Guideline-Based Recommendations

Diagnosis

  • Assess RIPK1 expression levels in ccRCC tissue samples using transcriptomic data for diagnostic and prognostic evaluation.
  • Utilize ROC curve analysis to evaluate RIPK1's diagnostic ability in ccRCC.

Management

  • Consider RIPK1 as a potential therapeutic target in ccRCC treatment strategies pending further translational research.

Monitoring & Follow-up

  • Monitor RIPK1 expression as a biomarker for disease progression and treatment response in ccRCC patients.

Risks

  • High RIPK1 expression correlates with increased tumor cell proliferation and invasion, indicating poorer prognosis.

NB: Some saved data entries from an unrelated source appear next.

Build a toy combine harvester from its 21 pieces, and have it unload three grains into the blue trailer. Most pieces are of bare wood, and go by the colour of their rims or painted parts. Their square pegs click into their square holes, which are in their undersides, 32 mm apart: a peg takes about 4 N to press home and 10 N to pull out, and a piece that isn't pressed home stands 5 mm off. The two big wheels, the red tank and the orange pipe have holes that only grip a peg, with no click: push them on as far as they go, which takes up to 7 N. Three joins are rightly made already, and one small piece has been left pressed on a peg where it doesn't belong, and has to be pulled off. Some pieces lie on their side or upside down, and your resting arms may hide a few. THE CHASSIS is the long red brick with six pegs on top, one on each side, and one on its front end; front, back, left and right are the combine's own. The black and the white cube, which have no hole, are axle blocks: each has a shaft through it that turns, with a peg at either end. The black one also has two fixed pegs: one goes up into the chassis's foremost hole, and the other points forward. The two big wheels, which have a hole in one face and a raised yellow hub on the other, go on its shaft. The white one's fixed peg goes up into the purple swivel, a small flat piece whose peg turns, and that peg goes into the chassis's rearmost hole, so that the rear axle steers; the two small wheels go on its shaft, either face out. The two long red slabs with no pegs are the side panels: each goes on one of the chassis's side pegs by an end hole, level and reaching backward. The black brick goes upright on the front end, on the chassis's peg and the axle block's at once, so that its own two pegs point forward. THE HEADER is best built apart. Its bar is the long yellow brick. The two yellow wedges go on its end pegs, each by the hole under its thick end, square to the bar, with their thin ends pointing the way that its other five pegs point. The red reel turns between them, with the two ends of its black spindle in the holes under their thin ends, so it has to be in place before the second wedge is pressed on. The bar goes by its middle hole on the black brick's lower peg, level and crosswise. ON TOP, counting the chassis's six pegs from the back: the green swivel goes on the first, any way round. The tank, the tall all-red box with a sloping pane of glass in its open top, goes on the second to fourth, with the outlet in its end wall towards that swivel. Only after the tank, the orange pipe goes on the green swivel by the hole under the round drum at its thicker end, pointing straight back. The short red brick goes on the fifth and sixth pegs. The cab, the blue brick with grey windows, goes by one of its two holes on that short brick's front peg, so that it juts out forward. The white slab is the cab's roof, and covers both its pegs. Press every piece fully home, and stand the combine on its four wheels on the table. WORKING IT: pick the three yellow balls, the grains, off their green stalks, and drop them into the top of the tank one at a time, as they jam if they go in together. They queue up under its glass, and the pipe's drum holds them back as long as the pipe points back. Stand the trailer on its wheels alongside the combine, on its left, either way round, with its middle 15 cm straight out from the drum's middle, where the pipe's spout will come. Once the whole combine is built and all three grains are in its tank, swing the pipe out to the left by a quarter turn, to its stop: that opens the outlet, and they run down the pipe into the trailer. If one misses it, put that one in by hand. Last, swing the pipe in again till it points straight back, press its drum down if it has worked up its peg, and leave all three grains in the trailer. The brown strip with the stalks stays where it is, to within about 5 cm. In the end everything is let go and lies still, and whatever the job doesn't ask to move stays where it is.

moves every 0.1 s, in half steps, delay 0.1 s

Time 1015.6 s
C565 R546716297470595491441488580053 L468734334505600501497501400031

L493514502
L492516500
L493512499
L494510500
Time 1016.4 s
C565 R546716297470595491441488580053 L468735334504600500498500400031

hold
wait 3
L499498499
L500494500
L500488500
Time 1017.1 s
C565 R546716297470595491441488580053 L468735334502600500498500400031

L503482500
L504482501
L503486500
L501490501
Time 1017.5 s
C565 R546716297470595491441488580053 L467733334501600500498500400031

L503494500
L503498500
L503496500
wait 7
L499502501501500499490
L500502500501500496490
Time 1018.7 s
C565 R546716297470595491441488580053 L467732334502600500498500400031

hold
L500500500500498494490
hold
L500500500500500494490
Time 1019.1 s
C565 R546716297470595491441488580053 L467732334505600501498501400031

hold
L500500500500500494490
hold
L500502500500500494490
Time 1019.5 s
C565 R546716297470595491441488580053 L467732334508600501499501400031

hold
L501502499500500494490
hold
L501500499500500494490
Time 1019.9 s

Patient & Prescribing Data

ccRCC patients with varying RIPK1 expression levels

Targeting RIPK1 may modulate necroptosis pathways to inhibit tumor growth; however, clinical application requires further validation.

Clinical Best Practices

  • Integrate RIPK1 expression analysis into molecular profiling of ccRCC for personalized prognosis.
  • Use multi-database transcriptomic data to validate biomarker utility in diverse patient cohorts.
  • Combine bioinformatics with functional in vitro studies to elucidate molecular mechanisms before clinical translation.

References

Original Source(s)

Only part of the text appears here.